The findings suggest that without enormous efforts to reduce those upstream emissions, which come from leaks, venting, and flaring at the wellhead and along the pipeline system, natural gas-based hydrogen projects on the Gulf Coast should not qualify for federal subsidies.
The authors advocate for the Treasury’s final guidelines for calculating the carbon intensity of hydrogen to account for these regional differences. “I think that, to begin with, will make a huge difference in accurately estimating the emissions intensity of these projects,” Ravikumar said. As new methane regulations from the Environmental Protection Agency go into effect, it’s possible that projects that are not eligible today could become eligible in the future. “But the point is, you’ll only know that if you do your carbon accounting accurately across supply chains,” he said.
One problem with this solution is that hydrogen producers have access to another federal tax credit that doesn’t require any analysis of how clean the hydrogen is — up to $85 for every ton of carbon they capture and sequester underground. Indeed, at least one project developer has already said they will go after that subsidy instead of the one for clean hydrogen.
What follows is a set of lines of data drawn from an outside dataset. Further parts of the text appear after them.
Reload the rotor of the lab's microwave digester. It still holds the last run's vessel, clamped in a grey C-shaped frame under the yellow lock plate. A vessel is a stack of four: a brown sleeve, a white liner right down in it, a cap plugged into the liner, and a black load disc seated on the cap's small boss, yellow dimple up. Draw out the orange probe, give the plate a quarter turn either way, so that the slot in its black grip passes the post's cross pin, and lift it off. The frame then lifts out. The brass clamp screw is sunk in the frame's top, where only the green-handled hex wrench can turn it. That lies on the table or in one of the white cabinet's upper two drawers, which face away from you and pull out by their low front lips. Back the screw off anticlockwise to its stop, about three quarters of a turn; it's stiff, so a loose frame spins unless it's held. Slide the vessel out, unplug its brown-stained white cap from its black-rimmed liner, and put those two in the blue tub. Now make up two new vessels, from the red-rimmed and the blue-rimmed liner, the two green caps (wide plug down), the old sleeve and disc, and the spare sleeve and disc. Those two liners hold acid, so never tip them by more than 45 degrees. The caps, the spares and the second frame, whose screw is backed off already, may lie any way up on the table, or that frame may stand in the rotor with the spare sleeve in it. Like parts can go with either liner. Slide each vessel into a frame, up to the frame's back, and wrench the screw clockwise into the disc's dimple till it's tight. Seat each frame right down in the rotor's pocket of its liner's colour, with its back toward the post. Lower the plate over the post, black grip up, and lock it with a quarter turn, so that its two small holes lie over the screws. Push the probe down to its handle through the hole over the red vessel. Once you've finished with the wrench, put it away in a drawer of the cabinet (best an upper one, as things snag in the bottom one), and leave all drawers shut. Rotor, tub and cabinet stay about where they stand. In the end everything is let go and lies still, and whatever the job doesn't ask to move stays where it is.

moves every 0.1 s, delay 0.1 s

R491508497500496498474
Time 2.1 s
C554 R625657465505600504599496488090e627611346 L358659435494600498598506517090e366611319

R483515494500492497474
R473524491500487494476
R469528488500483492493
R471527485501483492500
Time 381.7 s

Ravikumar thinks those developers are facing a major risk. “At the end of the day, you’re going to buy hydrogen from these companies explicitly for its low-carbon attributes,” he said. “Right now we did this analysis, but very soon, you’re going to have satellites that are going to look at all these regions and be able to make emissions information publicly available. And once you’re able to do that, you can’t make up numbers on paper.”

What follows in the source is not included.